You have lots of options when it comes to defrosting pizza dough. This breakdown will take you from slowest ("My pizza can wait ‘til tomorrow...") to fastest ("I want pizza right now!").

Slower options will yield results closer to fresh pizza dough, but we've all been in a rush to make pizza before, so we understand if you can't wait!

Defrosting dough in the fridge (12 hours+)

  1. Transfer your dough to the refrigerator the day before you plan on making pizza.

  2. Remove dough from the refrigerator at least 6 hours before you want to cook your pizzas. If your dough is in lidded containers, you'll need to loosen the lids or place the dough balls in a tray to allow the dough to rise.

  3. Once your dough balls have risen to room temperature and doubled in size, you’re ready to make pizza.

Defrosting dough on the counter (3.5 hours+)

  1. Place your dough containers on the countertop the morning you plan to cook your pizzas. If your dough is in lidded containers, loosen the lids or place the dough balls in a tray so they can rise.

  2. When the dough balls have doubled in size — which can take 3.5 hours or so, depending on the temperature of your kitchen — you can begin shaping your base.
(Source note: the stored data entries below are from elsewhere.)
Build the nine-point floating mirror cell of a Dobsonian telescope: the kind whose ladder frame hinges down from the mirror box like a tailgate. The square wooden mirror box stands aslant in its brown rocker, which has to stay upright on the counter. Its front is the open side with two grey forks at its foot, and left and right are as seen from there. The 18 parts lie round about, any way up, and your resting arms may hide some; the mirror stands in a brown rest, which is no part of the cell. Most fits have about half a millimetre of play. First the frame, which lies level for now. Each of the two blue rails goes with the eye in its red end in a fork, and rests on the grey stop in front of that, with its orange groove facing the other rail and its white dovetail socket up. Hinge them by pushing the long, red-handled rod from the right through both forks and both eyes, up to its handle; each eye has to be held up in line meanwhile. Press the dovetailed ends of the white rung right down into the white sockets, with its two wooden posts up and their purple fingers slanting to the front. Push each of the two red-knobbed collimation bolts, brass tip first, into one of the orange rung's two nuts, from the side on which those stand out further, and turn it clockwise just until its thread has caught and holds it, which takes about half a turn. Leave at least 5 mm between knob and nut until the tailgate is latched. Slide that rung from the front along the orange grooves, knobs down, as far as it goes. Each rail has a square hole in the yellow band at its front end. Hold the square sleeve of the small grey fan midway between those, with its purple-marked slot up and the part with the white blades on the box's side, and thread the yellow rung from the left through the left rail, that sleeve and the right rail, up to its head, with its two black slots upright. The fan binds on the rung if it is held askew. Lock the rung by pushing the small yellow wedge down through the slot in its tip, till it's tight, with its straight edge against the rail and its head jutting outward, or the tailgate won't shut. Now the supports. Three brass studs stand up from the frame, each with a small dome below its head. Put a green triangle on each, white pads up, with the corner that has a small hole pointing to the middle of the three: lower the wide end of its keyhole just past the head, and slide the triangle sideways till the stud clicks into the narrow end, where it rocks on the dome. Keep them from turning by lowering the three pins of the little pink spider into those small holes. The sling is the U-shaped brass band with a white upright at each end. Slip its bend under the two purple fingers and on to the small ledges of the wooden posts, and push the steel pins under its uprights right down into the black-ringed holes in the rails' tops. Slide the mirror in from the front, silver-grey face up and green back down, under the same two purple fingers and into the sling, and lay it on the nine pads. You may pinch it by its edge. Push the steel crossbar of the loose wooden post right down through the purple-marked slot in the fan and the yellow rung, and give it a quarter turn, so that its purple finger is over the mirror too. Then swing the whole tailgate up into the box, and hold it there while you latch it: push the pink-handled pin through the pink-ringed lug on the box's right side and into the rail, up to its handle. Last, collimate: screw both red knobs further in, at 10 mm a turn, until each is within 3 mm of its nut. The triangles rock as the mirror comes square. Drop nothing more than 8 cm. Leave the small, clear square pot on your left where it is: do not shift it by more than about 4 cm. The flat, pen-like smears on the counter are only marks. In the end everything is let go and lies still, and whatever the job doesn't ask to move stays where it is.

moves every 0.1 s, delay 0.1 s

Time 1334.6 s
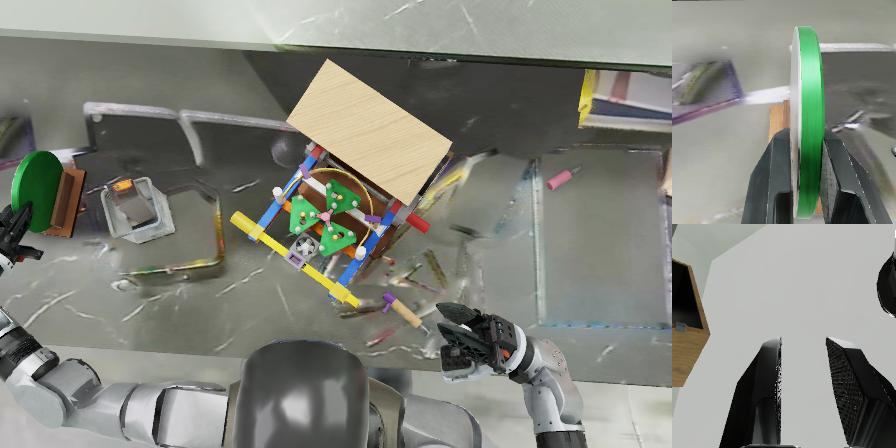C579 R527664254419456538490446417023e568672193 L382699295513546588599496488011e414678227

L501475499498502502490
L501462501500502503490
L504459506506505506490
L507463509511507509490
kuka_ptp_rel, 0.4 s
If you have warming drawers at home, or if your conventional oven has a "proofing" feature, you can use it, but try to go for the lowest temperature you can manage (ideally under 115 °F). Going too high could dry out your dough and form a hard skin on top, overproof or even partially cook it.
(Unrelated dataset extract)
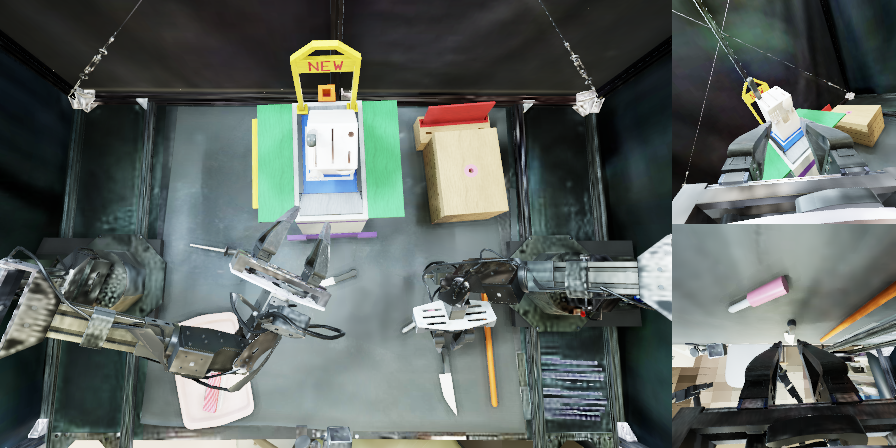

Defrosting dough in a water bath (30 minutes)

Place your frozen dough, inside either containers or sealed plastic bags, into a warm water bath until it reaches room temperature.

Defrosting dough in the microwave (15 minutes)

  1. Pop your microwave-safe container of frozen dough into the microwave and select either the "defrost" option or the lowest possible strength setting. If you choose this method, only do one or two dough balls at a time.

  2. Heat in short, 10-second blasts, rotating and flipping the dough and resting a little between blasts.

  3. Stop when your dough balls are completely thawed all the way to the center.

Handling quick-thawed dough

If you defrost your dough using one of the quick methods above, you’ll also need a few handling tips since your dough might be a little colder or warmer than is ideal.

Dough that's warmer than it should be will be very pliable, a little stickier than usual, and prone to tearing. Handle it carefully, stretch it slowly, and use plenty of semolina to keep it from sticking.

Dough that's cooler than it should be will stretch slowly and may spring back and resist stretching. Don't give up! Just keep working on it, and it will eventually stretch and stay that way.